“Ik weet het niet hoor, maar de laatste tijd ziet hij er zo onverzorgd uit,” klaagt mijn vriendin over haar vriend. “Bovendien stinkt hij ook nog eens als een otter.”
“Tja,” reageer ik laconiek, “de meeste mannen zijn gewoon enorme viespeuken. Alleen wanneer ze zin in seks hebben, willen ze nog wel eens onder de douche stappen.”
“Toch is het vreemd,” peinst mijn vriendin. “Tot voor kort douchte hij iedere avond, voordat we gingen slapen. De laatste tijd gebeurt dat eigenlijk nog maar zelden…”
“Wil hij het gasverbruik verminderen of zo? Of misschien is hij jullie relatie beu?”
“Nee, joh. Dat denk ik niet. Het gaat nog steeds prima met ons. Gisterenavond hebben we nog heerlijk samen gevreeën!”
“En? Had hij gedoucht?” informeer ik zo luchtig mogelijk.
“Nee, weer niet.”
“Jakkes,” ontglipt me zomaar.
“Gelukkig ben ik momenteel verkouden,” voegt mijn vriendin er haastig aan toe.
“Misschien moet je het hem op de man af vragen,” geef ik mijn vriendin als tip, “waarom hij de laatste tijd meurend zijn bed in wil duiken?”
Wanneer ik haar een week later weer spreek, komt het onderwerp meteen ter sprake.
“Nou, het is opgelost, hoor,” lacht ze stralend. “Hij begon er zelf over. Gisterenavond lagen we in bed, en toen vroeg hij of hij even met me kon praten.”
“Ben benieuwd? Laat me raden, hij wil wat vunziger gaan experimenteren? Plasseks, poepseks of dirty talk, misschien?”
“Nee, natuurlijk niet,” lacht mijn vriendin, ”maar het had inderdaad wél met seks te maken.”
“Oh?”
“Hij zei letterlijk: ‘schat, ik ben bang dat je denkt, wanneer ik ’s avonds onder de douche stap, ik daarmee een sein probeer af te geven dat ik wil seksen. En ik wil niks opdringen, want dat zou als een vorm van seksuele intimidatie kunnen worden beschouwd, snap je wat ik bedoel?’”
“Hè?! Seksuele intimidatie? Jullie zijn toch al zeker 10 jaar bij elkaar?”
“Ja, klopt. Maar blijkbaar is hij erg onzeker geraakt door al die berichten over seksuele intimidatie en grensoverschrijdend gedrag in de media. Hij is doodsbang geworden dat hij grenzen overschrijdt door per ongeluk verkeerde signalen af te geven.”

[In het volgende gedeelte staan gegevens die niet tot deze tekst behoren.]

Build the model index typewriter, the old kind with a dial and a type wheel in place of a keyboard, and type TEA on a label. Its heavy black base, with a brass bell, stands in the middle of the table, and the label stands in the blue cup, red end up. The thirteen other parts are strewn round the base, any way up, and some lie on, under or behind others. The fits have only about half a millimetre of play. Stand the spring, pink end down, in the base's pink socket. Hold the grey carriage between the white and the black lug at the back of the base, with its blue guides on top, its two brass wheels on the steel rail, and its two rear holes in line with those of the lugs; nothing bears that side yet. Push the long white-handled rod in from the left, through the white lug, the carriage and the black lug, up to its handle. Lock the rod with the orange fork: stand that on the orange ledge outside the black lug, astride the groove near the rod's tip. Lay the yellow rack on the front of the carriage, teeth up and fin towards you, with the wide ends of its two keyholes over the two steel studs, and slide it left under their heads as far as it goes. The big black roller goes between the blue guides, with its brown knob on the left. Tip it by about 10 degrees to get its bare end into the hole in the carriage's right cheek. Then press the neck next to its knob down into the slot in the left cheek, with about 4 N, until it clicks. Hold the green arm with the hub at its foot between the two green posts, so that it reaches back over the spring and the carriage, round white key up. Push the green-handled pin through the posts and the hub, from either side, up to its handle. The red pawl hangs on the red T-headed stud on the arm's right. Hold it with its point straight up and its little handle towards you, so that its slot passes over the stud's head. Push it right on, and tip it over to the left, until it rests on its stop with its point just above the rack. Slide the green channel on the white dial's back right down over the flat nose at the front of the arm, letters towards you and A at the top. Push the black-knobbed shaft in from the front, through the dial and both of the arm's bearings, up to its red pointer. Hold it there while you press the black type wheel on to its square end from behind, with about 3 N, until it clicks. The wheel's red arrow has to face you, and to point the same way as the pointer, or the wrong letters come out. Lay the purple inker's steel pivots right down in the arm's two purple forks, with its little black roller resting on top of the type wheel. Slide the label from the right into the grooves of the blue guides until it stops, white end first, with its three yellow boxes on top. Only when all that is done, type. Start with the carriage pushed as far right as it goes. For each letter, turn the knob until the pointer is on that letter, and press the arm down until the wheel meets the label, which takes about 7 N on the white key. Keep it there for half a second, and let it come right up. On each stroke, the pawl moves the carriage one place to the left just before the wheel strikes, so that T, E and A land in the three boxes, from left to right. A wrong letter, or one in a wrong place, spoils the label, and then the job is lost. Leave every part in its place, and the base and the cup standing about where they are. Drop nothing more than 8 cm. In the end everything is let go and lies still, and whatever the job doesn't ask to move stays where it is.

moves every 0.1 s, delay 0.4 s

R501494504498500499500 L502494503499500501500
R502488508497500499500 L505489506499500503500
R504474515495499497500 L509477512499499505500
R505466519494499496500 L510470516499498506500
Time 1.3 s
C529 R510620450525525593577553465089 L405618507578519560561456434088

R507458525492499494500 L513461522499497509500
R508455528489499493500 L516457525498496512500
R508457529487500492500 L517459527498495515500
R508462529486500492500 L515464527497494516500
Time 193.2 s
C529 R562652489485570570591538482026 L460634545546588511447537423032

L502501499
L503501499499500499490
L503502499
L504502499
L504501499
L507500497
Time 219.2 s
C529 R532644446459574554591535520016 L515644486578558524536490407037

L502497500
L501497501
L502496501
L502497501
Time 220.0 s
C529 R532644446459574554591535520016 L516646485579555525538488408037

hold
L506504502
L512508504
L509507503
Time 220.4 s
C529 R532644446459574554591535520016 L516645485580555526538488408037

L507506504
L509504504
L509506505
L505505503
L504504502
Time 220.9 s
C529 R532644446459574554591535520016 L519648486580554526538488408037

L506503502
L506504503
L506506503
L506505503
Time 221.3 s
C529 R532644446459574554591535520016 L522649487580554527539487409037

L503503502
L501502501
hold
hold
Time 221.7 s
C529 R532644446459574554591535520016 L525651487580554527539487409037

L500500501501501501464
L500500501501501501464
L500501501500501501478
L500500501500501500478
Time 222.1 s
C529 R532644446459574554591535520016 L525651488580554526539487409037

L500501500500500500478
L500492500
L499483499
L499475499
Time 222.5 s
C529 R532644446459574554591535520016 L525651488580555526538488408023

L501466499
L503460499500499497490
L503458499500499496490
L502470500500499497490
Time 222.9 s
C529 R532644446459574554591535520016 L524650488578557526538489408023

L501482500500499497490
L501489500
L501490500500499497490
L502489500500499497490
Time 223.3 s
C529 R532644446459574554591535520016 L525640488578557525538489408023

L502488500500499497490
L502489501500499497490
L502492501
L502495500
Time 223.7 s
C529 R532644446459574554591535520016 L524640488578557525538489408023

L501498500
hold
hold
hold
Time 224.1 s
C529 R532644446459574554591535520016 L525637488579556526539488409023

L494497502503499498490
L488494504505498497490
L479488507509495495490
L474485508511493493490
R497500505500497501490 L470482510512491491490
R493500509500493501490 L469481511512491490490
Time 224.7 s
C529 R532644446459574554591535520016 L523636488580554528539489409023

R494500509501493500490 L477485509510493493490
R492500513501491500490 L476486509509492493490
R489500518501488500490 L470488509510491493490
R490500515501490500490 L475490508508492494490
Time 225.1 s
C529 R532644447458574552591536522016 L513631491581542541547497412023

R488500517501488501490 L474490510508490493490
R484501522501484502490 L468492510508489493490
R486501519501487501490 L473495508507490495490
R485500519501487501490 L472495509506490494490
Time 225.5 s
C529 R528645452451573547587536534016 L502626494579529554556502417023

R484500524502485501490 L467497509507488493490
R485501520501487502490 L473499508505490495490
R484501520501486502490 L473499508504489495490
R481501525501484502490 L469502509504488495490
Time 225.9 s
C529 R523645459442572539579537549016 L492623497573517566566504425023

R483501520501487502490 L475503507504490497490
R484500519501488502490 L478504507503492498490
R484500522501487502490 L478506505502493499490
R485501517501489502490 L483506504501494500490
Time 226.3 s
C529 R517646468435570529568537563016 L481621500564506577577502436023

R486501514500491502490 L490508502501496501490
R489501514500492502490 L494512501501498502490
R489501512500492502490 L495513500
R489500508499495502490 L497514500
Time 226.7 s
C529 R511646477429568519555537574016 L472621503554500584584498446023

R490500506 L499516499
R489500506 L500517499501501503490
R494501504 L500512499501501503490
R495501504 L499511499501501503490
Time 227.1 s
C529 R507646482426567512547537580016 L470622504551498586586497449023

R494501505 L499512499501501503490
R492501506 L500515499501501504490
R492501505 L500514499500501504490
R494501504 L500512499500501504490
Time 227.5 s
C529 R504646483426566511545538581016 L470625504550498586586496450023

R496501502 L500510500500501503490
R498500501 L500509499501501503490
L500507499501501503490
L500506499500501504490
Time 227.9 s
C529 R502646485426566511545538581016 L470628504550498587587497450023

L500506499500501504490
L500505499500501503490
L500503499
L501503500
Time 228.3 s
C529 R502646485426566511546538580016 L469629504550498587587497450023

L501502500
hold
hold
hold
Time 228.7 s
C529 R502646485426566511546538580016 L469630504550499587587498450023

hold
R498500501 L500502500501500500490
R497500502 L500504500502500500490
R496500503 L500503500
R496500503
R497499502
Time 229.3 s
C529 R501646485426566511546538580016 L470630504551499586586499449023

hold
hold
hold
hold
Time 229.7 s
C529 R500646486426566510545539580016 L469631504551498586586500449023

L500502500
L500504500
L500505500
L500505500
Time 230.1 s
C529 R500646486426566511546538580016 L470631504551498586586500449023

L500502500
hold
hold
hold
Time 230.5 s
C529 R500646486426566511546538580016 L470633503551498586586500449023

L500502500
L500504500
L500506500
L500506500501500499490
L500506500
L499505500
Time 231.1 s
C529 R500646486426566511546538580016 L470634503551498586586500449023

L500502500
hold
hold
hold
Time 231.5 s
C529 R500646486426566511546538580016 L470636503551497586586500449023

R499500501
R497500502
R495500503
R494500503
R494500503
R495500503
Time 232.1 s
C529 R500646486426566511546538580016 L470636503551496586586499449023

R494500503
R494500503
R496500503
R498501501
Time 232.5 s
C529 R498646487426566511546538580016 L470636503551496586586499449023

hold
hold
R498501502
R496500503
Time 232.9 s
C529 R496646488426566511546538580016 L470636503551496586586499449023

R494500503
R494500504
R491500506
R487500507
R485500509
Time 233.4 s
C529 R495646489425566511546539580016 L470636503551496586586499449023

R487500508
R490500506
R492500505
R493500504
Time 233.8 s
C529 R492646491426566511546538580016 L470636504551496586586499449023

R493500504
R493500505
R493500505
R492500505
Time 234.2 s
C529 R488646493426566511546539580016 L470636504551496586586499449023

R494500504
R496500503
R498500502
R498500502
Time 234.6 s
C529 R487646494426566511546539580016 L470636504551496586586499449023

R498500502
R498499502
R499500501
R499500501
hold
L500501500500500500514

“En eigenlijk snap ik dat ook wel, hoor,” ratelt mijn vriendin door, “mannen raken van slag. Ze weten ook niet meer wat er nu precies onder ‘ongewenst’ en ‘grensoverschrijdend’ wordt verstaan en wat niet…”
“Maar douchen?” reageer ik stomverbaasd. “Dat heeft daar toch helemaal niets mee te maken?”
“Dat lijkt misschien zo, maar bekijk het eens op een andere manier. In principe is fluiten ook geen vorm van seksuele intimidatie. Een vogel fluit de hele dag zonder in de problemen te raken en natuurlijk mag je zelf best een deuntje fluiten, gewoon omdat je je vrolijk voelt. Maar wanneer er toevallig een vrouw voorbij loopt, ben je dus mooi strafbaar!”
“Wanneer ik het dus goed begrijp, zou dat betekenen dat mannen, die vaak douchen, eigenlijk smeerlappen zijn? Omdat ze daarmee zouden insinueren dat ze seks met hun partner zouden willen hebben?”
“Precies!”
“Nou, dan kan ik hem geruststellen, hoor. Dat is complete onzin.”
“Hoezo?”
“Vrouwen en mannen worden juist vooral aangetrokken door de lichaamsgeur van hun partner,” leg ik uit. “Dus dat zou in theorie betekenen, hoe minder vaak je doucht, hoe groter de seksuele aantrekkingskracht is.”
“Oh echt? Nou gelukkig, dat verandert de zaak,” zucht mijn vriendin opgelucht.
“Ja joh, weer een zorg minder. Bovendien, wist je dat 78 procent van de Nederlanders de douche schoonmaakt tijdens het douchen? Dus terwijl hij de muren, kranen en het putje een flinke beurt geeft, is de kans groot dat jij ondertussen al lang en breed in slaap bent gesukkeld.”